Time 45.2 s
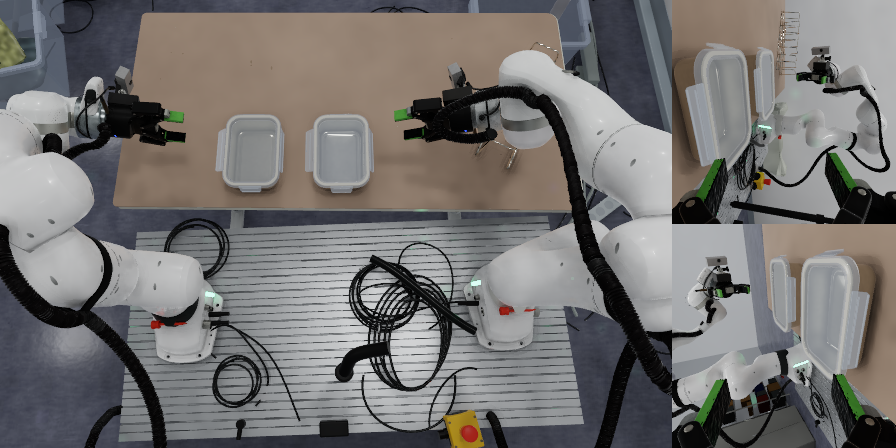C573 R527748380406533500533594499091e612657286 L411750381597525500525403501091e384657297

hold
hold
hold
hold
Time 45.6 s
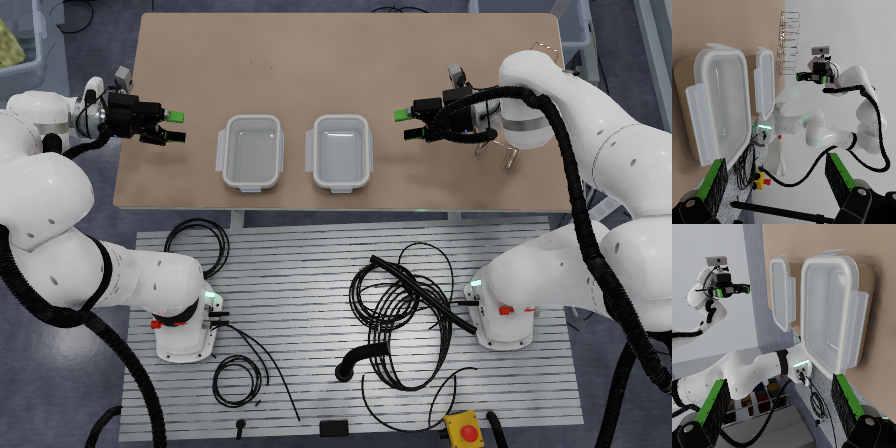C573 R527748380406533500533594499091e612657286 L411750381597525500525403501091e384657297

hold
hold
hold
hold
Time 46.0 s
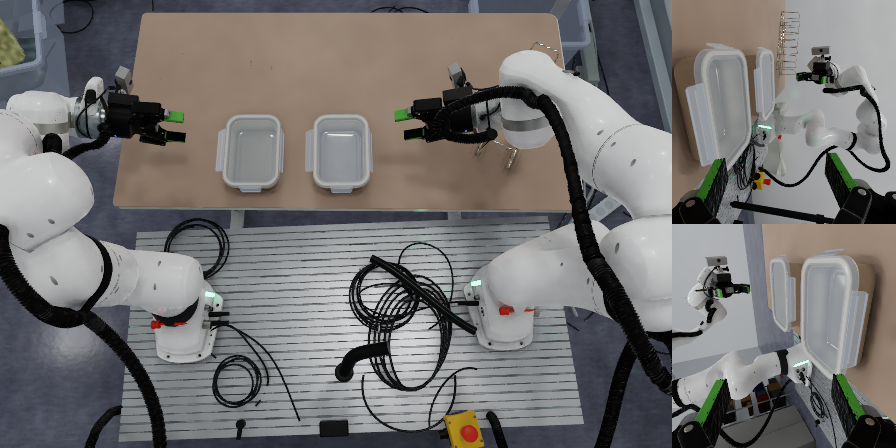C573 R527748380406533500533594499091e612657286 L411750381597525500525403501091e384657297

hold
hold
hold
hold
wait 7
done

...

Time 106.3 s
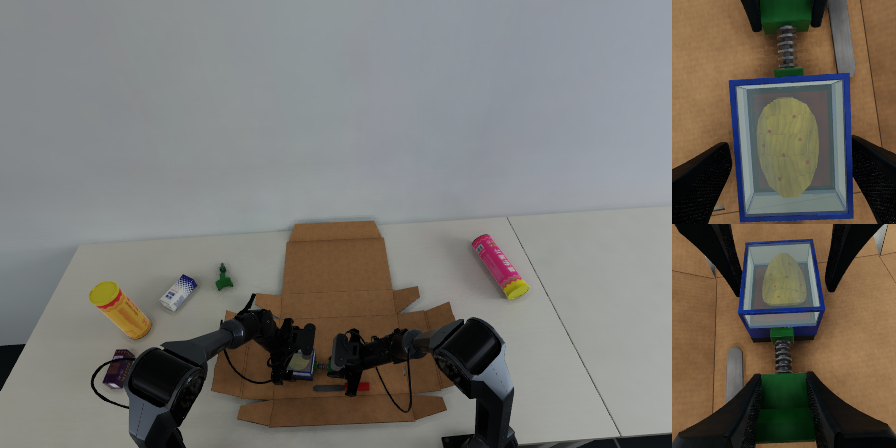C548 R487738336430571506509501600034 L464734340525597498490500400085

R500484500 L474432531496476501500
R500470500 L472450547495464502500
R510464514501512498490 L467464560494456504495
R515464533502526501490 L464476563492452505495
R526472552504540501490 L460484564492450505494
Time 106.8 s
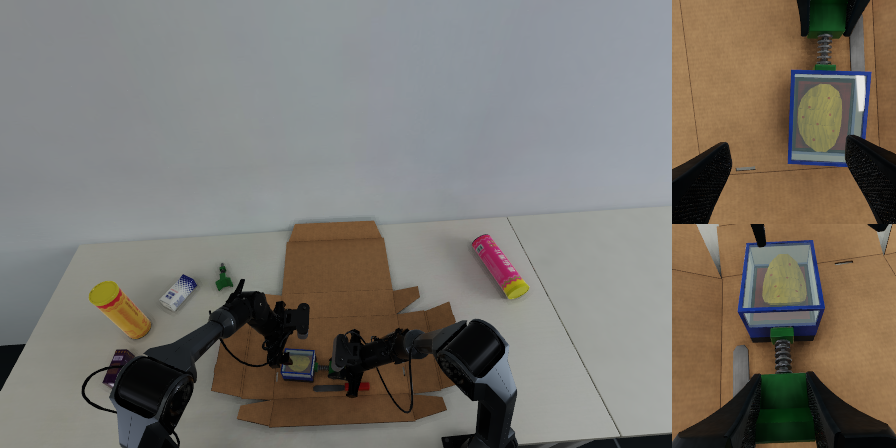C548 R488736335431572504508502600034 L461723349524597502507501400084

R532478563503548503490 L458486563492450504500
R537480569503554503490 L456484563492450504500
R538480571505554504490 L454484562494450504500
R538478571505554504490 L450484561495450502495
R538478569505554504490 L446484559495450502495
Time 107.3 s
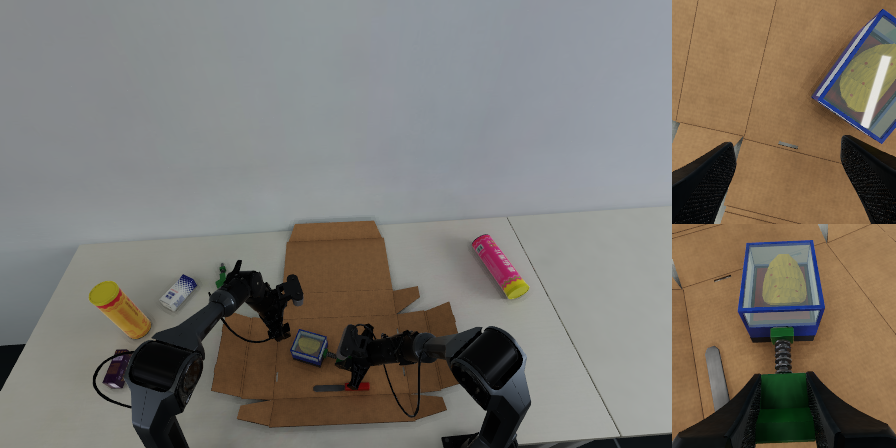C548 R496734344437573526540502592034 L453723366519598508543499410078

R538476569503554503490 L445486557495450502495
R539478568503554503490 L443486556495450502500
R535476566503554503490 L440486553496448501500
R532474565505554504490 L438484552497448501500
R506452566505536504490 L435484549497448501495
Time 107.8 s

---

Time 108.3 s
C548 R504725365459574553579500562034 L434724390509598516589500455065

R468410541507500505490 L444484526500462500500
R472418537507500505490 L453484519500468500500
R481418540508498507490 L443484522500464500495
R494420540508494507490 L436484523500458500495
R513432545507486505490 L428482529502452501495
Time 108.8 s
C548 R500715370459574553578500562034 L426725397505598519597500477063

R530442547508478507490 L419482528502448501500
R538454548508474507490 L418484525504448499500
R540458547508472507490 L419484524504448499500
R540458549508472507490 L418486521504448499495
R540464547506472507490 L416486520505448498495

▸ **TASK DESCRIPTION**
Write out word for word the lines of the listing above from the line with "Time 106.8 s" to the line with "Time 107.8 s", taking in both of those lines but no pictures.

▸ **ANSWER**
Time 106.8 s
C548 R488736335431572504508502600034 L461723349524597502507501400084

R532478563503548503490 L458486563492450504500
R537480569503554503490 L456484563492450504500
R538480571505554504490 L454484562494450504500
R538478571505554504490 L450484561495450502495
R538478569505554504490 L446484559495450502495
Time 107.3 s
C548 R496734344437573526540502592034 L453723366519598508543499410078

R538476569503554503490 L445486557495450502495
R539478568503554503490 L443486556495450502500
R535476566503554503490 L440486553496448501500
R532474565505554504490 L438484552497448501500
R506452566505536504490 L435484549497448501495
Time 107.8 s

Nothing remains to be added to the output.